Dose intensity is critical in treatment of ESFT. To facilitate maximum dosing of chemotherapeutic agents, anticipatory supportive care is necessary. Neutrophils are stimulated with granulocyte colony-stimulating factor (G-CSF), and fevers are treated aggressively. New symptoms occurring while patients are under treatment should be closely evaluated and monitored.

Drug Category: Antineoplastic agents -- Cancer chemotherapy is based on an understanding of tumor cell growth and how drugs affect this growth. After cells divide, they enter a period of growth (ie, phase G1), followed by DNA synthesis (ie, phase S). The next phase is a premitotic phase (ie, G2), then finally a mitotic cell division (ie, phase M).
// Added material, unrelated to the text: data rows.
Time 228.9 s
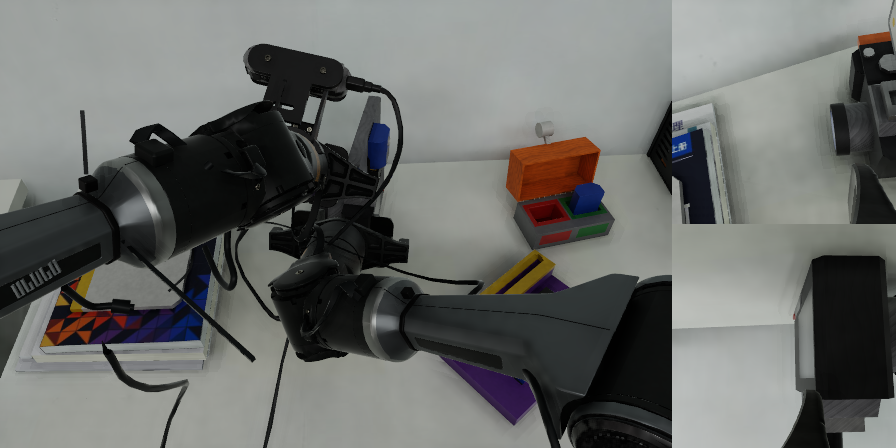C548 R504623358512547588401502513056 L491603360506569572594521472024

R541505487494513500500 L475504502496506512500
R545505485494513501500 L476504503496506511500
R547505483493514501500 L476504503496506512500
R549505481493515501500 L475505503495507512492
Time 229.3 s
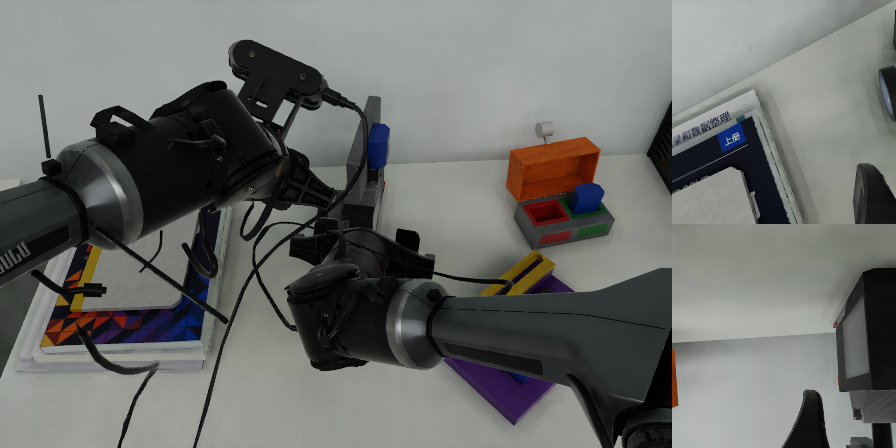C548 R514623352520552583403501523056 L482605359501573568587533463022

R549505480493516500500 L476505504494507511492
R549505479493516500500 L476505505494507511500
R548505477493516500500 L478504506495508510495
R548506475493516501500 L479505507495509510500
Cell division rate varies for different tumors. Most common cancers increase very slowly in size compared with normal tissues, and the rate may decrease further in large tumors. This difference allows normal cells to recover more quickly than malignant ones from chemotherapy and is, in part, the rationale behind current cyclic dosage schedules.

Antineoplastic agents interfere with cell reproduction. Some agents are cell cycle–specific, while others (eg, alkylating agents, anthracyclines, cisplatin) are not phase specific. Cellular apoptosis (ie, programmed cell death) is also a potential mechanism of many antineoplastic agents.

Drug Name	Doxorubicin (Adriamycin) -- Multiple mechanisms of action exist (eg, DNA intercalation, topoisomerase-mediated DNA strand breaks, oxidative damage via free radical production).
Adult Dose	COG investigational protocols currently in progress, refer to oncologist
Pediatric Dose	COG investigational protocols currently in progress, refer to oncologist
Contraindications	Documented hypersensitivity; severe heart failure; cardiomyopathy; impaired cardiac function; preexisting myelosuppression
Interactions	Increased risk of cardiotoxicity when combined with heart irradiation; may decrease phenytoin and digoxin plasma levels; phenobarbital may decrease plasma levels of doxorubicin; cyclosporine may induce coma or seizures; mercaptopurine increases toxicity of doxorubicin; cyclophosphamide increases cardiac toxicity of doxorubicin
Pregnancy	D - Unsafe in pregnancy
Precautions	Irreversible cardiac toxicity and myelosuppression may occur; extravasation may result in severe local tissue necrosis; reduce dose in patients with impaired hepatic function; commonly causes nausea, diarrhea, and alopecia

Drug Name	Cyclophosphamide (Cytoxan) -- Exerts its cytotoxic effect by alkylation of DNA, which leads to interstrand and intrastrand DNA crosslinks, DNA-protein crosslinks, and inhibition of DNA replication.
Adult Dose	COG investigational protocols currently in progress, refer to oncologist
Pediatric Dose	COG investigational protocols currently in progress, refer to oncologist
Contraindications	Documented hypersensitivity; severely depressed bone marrow function; severe hemorrhagic cystitis
Interactions	Allopurinol may increase risk of bleeding or infection and enhance myelosuppressive effects; may potentiate doxorubicin-induced cardiotoxicity; may reduce digoxin serum levels and antimicrobial effects of quinolones; toxicity may increase with chloramphenicol; may increase effect of anticoagulants; coadministration with high doses of phenobarbital may increase leukopenic activity; thiazide diuretics may prolong cyclophosphamide-induced leukopenia; coadministration with succinylcholine may increase neuromuscular blockade by inhibiting cholinesterase activity
Pregnancy	D - Unsafe in pregnancy
Precautions	Caution with bone marrow suppression and impaired renal or hepatic function; modification of dosage may be necessary; may cause myelosuppression (ie, leukopenia, hemolytic anemia, thrombocytopenia), alopecia, hemorrhagic cystitis (monitor for hematuria, prehydrate, administer with IV mesna), cardiotoxicity (at high doses), impaired fertility, headache, and darkening of skin and fingernails; moderate-to-high emetogenic potential (based on the dose, causes anorexia, diarrhea, stomatitis, and mucositis)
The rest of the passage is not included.